While the Church of Nigeria tried delaying the election of their first CANA bishop and the election of additional suffragan bishops for the conservative U.S. group, Akinola said the Episcopal Church has not embraced the Primates' recommendations that the U.S. Anglican arm not authorize same-sex blessings and confirm another openly gay bishop.

"They are determined to pursue their own unbiblical agenda and exacerbate our current divisions," Akinola stated.

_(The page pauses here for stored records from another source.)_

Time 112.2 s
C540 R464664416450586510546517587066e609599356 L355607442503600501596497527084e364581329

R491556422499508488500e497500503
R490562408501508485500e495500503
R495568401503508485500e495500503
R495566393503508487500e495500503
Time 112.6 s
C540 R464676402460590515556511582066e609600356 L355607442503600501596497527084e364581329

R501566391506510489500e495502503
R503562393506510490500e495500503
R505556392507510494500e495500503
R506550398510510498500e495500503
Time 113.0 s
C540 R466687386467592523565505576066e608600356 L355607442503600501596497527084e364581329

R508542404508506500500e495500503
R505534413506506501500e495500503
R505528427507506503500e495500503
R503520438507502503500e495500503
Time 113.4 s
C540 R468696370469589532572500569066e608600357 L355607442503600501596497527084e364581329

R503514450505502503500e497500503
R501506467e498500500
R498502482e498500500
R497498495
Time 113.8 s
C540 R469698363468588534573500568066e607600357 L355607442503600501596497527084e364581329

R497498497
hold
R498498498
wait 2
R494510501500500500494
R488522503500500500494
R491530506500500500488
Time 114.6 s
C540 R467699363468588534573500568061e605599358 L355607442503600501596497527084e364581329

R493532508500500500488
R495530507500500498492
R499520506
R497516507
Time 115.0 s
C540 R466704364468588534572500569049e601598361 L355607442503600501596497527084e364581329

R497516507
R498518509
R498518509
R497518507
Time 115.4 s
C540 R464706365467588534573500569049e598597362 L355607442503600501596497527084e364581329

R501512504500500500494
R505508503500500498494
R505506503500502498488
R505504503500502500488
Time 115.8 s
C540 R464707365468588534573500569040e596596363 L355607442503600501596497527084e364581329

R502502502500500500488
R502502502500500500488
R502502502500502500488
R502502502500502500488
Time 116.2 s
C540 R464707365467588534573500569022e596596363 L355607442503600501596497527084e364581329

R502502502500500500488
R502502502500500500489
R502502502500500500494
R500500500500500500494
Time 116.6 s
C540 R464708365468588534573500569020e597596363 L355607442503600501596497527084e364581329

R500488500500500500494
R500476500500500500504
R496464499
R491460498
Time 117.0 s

The Episcopal House of Bishops recently passed resolutions affirming gays and lesbians as "full and equal participants" in the church and rejecting the Primates' plan for leaders outside the U.S. Anglican body to oversee the conservative American dioceses that disagree with the Episcopal Church.

Episcopal Presiding Bishop Katharine Jefferts Schori also recently told The Boston Globe that the Episcopal Church will not likely be moving "backward" on their 2003 decision to elect Bishop V. Gene Robinson, a gay man living in same-sex relationship. She called the 2003 consecration "a great blessing."

"It is imperative that we continue to protect those at most risk while we seek a way forward that will offer hope for the future of our beleaguered Communion," wrote Akinola. "It is to this vision that we in the Church of Nigeria and CANA remain committed."